Ce n’est certainement pas la voie qui nous donnera notre Bruxelles cosmopolite et cosmopolitique auquel nous aspirons. Notre région bruxelloise a besoin de projets politiques portés par des femmes et des hommes qui nous parlent à nous Bruxelloises et Bruxellois au-delà de nos langues et de nos cultures diverses pour les fondre dans des moules d’où ressortent des avenirs qui réfléchissent et vivent la diver-cité. On ne va pas à la pêche à la diversité, on la construit ; on ne cible pas les citoyens, on leur propose des idées, des débats, des projets ; on ne s’adresse pas à Karim et Naïma, d’une manière et Jean-Paul et Nathalie, d’une autre : la démocratie ne sera jamais à géométrie variable.

Les partis politiques ne construisent pas l’interculturel, ils renforcent les replis communautaristes : un Flamand vote flamand, un Wallon vote wallon (même pas francophone), un Bruxellois flamand vote Bruxellois flamand à l’image de son voisin francophone.

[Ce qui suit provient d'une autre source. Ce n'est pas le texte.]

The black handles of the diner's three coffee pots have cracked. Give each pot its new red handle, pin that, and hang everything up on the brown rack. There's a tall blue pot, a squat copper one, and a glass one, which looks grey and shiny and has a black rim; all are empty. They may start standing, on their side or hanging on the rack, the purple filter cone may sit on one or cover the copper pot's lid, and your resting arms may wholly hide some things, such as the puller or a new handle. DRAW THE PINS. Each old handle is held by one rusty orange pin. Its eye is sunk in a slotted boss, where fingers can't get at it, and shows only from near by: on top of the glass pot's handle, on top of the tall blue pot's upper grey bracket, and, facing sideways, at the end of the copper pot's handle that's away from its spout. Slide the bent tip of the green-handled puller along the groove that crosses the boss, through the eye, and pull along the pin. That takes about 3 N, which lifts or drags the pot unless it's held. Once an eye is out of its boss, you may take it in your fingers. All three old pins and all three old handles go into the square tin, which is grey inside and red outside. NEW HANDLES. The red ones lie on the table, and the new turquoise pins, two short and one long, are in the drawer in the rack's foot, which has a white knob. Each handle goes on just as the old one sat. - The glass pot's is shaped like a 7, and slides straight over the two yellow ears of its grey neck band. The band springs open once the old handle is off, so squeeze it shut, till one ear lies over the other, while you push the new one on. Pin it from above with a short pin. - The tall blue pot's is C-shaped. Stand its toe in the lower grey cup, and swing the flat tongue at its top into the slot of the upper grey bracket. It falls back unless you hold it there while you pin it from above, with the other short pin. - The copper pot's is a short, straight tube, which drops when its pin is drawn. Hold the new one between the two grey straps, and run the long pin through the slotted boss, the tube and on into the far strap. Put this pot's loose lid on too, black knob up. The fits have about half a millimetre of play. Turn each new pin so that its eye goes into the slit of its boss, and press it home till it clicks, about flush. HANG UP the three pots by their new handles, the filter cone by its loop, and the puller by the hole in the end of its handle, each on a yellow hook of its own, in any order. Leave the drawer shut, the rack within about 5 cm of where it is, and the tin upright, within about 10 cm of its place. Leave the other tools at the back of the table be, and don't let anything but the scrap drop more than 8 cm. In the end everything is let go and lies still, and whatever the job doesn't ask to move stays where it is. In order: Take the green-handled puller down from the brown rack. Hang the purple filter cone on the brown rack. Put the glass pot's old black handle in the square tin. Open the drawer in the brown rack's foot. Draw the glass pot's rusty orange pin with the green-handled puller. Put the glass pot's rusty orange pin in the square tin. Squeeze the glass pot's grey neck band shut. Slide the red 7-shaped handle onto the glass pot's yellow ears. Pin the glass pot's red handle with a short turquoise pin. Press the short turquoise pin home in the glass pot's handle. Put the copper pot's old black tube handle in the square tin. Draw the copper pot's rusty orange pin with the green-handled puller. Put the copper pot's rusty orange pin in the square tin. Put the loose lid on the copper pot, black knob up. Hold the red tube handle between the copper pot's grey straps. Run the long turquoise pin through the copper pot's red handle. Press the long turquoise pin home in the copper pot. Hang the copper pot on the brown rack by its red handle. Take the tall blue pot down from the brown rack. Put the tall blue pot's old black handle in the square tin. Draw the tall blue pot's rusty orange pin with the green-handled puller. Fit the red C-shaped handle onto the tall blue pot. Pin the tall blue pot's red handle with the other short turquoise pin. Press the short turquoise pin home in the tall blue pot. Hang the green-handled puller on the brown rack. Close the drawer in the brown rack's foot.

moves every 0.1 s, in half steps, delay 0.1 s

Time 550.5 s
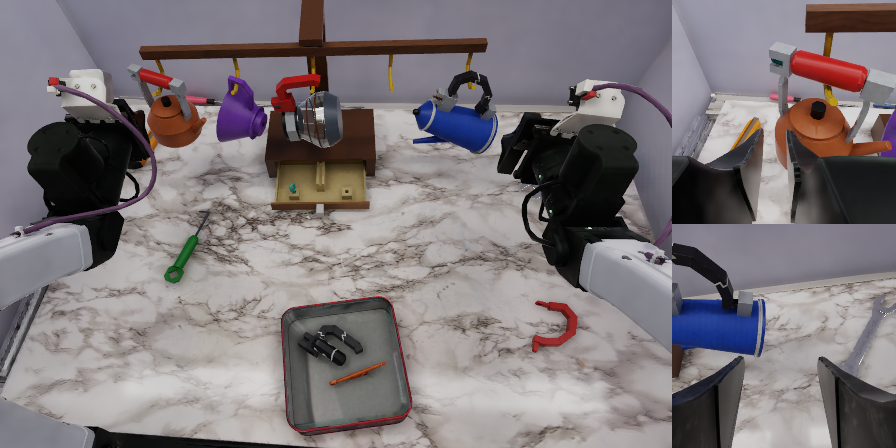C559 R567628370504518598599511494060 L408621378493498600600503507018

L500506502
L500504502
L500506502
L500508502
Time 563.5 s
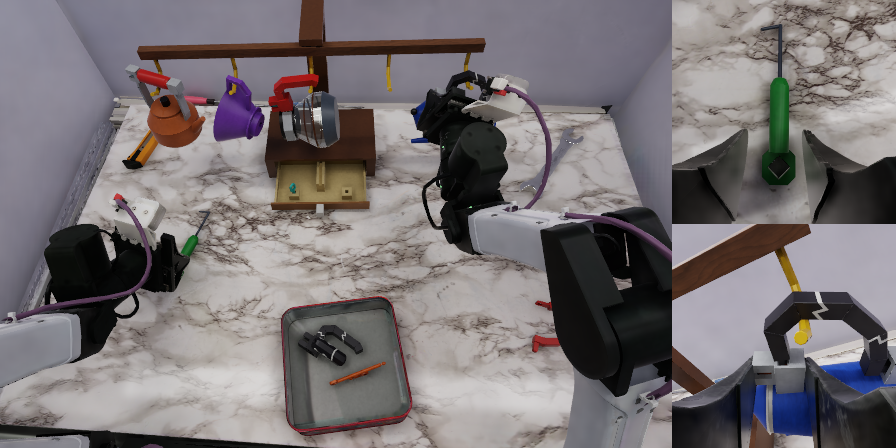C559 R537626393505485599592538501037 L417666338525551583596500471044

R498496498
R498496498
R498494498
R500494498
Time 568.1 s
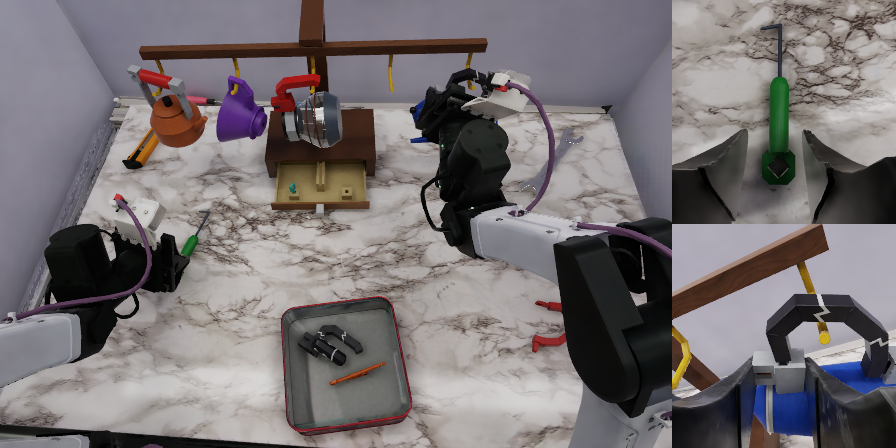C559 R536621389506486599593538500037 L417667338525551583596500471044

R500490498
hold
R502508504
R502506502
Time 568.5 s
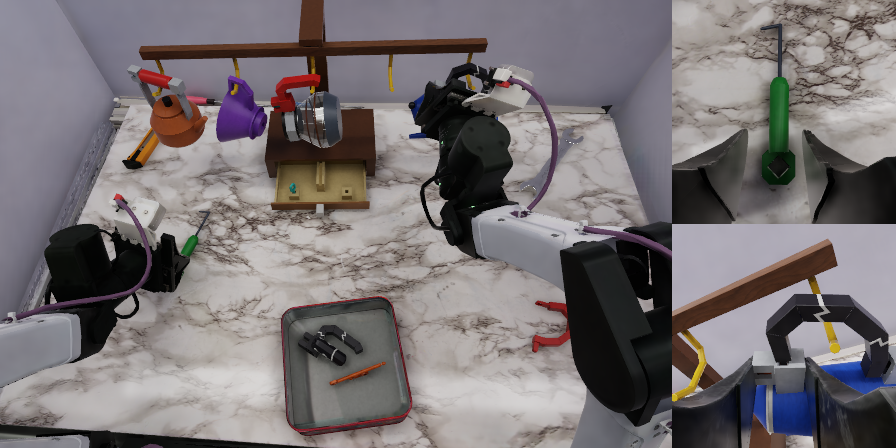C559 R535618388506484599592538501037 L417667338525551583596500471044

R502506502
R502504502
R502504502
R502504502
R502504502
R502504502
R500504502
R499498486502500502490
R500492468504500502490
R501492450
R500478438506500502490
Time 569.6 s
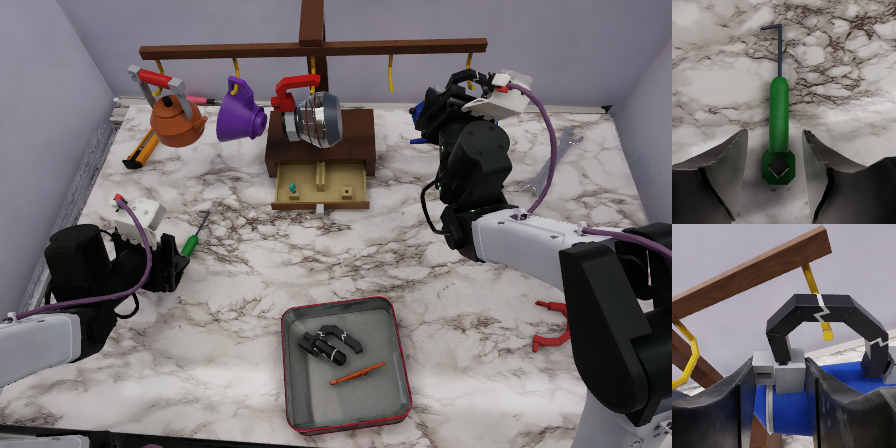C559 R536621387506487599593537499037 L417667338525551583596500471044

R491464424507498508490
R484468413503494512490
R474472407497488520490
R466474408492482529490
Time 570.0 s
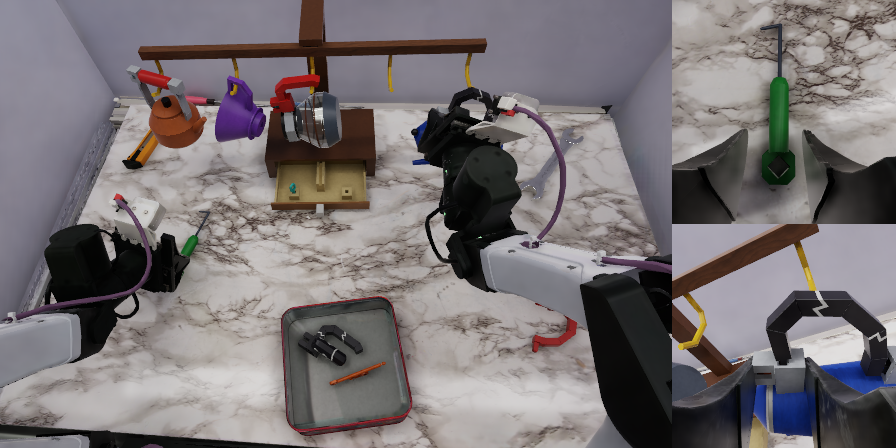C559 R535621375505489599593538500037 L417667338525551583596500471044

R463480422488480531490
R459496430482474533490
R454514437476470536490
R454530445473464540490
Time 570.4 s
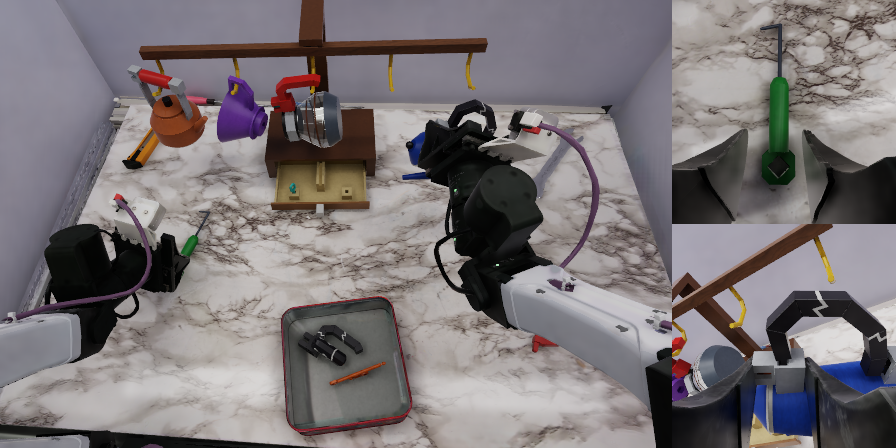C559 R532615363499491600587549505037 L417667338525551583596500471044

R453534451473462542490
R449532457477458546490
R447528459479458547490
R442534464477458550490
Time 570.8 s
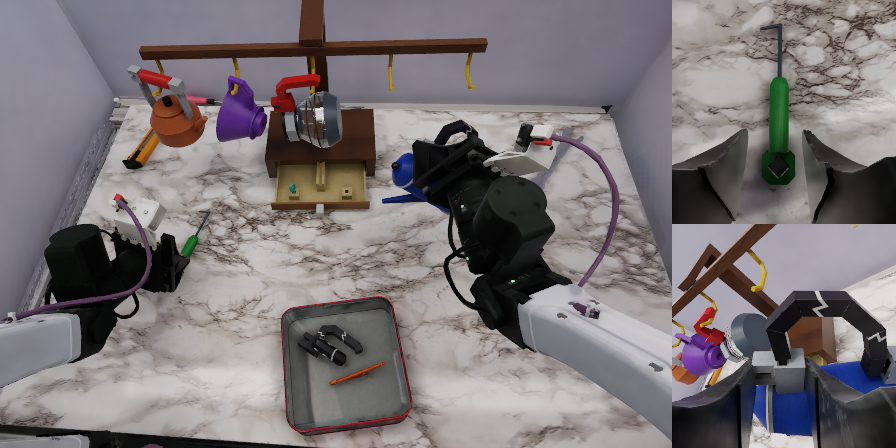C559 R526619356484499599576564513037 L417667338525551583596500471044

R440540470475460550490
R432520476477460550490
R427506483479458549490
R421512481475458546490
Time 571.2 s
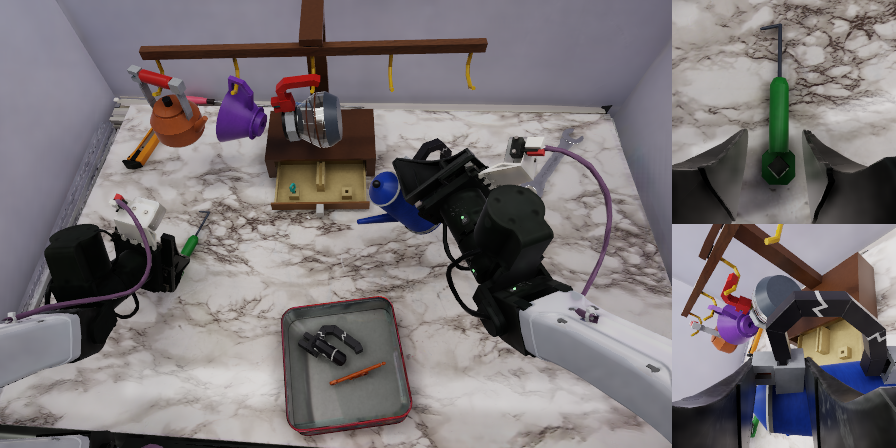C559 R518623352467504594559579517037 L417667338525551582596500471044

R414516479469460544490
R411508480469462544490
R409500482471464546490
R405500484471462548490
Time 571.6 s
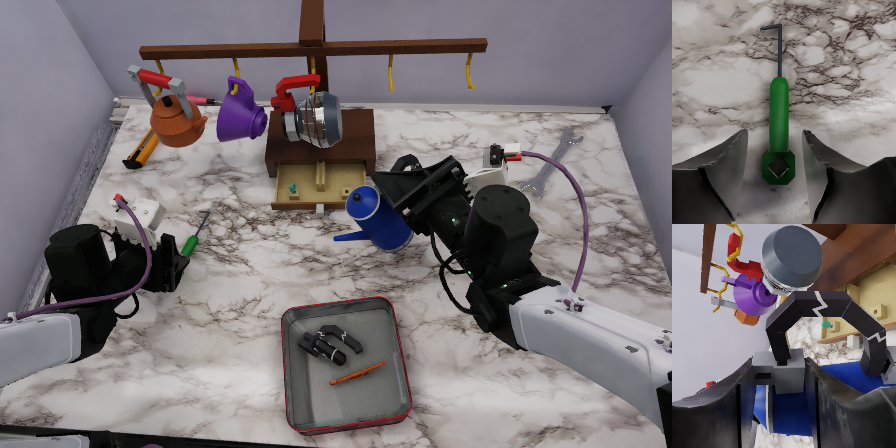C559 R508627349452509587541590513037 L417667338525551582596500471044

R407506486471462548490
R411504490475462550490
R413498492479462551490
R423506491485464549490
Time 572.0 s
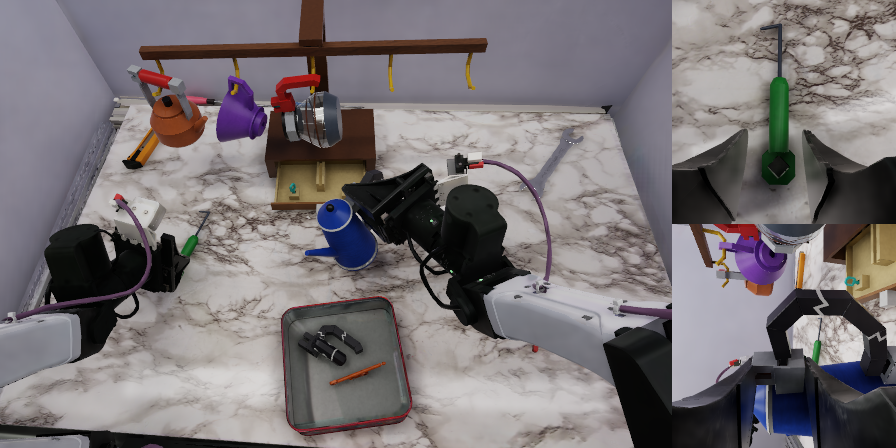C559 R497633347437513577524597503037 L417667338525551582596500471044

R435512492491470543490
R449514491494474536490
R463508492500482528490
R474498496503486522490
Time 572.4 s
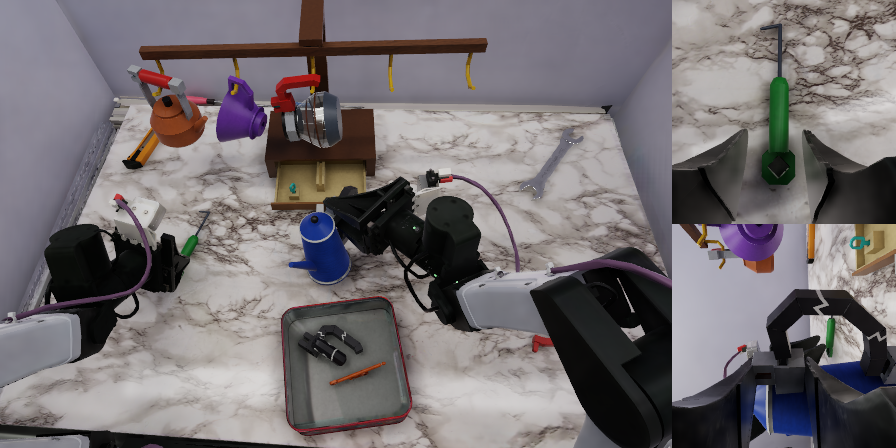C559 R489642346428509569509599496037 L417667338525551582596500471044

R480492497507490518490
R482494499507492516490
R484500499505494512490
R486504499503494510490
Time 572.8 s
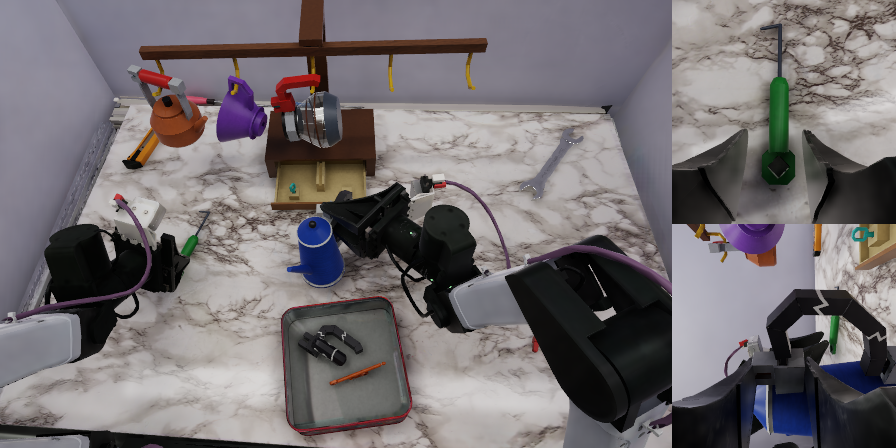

La suite logique : un Bruxellois d’origine turque vote pour un Bruxellois d’origine … and so on. Et il faut imaginer NOTRE Bruxelles interculturel, même si notre Ministre de la Culture s’appelle Fadila, … tiens ! La Ministre est interculturelle, mais pas la politique qui la porte et qu’elle supporte.

... Et pour nous changer nous-mêmes, il faut un contact permanent avec les AUTRES, TOUS LES AUTRES, dans les crèches, dans les écoles, au travail, dans les bus, dans les quartiers, ... Et on se connaît mieux à travers les autres et on apprend à se respecter en les respectant.

Alors diver-citons pour mieux implanter la diversité, peut-être à travers un gros olivier bruxellois, plus robuste et plus résistant que les fleurs qui, pour nous Belges depuis Brel, seront à jamais périssables ... mais pas en cette journée de la fête des mères: bonne fête, maman!